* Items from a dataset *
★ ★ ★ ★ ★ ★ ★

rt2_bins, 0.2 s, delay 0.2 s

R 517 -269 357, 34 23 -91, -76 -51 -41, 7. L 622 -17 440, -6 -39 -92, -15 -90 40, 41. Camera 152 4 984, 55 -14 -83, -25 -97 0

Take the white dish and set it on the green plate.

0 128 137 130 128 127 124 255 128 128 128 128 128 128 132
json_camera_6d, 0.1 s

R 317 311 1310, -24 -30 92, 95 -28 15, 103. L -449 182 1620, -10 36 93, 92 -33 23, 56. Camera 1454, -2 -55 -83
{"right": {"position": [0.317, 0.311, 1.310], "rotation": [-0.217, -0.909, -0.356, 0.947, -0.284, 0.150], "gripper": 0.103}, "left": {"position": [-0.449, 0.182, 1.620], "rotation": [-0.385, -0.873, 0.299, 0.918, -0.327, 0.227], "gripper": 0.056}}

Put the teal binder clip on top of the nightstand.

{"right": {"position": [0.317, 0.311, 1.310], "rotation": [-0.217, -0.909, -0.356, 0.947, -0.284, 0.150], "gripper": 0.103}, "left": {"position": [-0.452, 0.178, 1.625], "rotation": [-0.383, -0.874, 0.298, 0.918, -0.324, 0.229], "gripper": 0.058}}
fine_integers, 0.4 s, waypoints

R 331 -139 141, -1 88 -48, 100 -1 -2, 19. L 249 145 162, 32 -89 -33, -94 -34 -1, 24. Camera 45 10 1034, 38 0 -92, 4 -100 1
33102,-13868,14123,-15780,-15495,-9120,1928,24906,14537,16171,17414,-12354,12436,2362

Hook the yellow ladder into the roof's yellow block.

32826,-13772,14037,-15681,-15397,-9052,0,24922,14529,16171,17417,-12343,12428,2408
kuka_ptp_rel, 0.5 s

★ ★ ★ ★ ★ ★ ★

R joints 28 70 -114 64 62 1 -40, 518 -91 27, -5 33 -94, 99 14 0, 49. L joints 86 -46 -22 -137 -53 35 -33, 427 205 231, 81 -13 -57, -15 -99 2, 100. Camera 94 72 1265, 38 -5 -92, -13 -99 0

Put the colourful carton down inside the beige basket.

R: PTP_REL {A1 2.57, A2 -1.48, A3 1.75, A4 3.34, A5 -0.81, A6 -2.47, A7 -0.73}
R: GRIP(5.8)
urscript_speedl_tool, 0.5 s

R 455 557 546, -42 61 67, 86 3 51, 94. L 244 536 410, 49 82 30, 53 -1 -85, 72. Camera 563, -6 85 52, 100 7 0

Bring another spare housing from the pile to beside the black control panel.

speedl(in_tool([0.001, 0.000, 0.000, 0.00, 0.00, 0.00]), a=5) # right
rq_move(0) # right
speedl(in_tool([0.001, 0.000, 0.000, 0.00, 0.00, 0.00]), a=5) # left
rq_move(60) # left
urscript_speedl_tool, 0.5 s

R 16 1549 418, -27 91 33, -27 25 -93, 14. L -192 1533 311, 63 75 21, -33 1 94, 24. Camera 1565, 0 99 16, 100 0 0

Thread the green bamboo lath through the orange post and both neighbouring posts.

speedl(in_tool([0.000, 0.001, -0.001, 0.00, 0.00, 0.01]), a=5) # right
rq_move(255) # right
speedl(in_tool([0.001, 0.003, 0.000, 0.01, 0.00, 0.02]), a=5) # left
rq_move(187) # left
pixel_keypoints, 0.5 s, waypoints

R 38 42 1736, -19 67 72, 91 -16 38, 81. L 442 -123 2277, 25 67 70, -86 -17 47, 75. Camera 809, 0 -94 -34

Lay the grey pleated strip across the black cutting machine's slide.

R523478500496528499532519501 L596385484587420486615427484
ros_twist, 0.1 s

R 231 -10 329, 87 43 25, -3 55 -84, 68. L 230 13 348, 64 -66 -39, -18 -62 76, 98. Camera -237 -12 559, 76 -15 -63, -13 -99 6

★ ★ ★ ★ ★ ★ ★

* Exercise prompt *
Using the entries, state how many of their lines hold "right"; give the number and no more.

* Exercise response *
6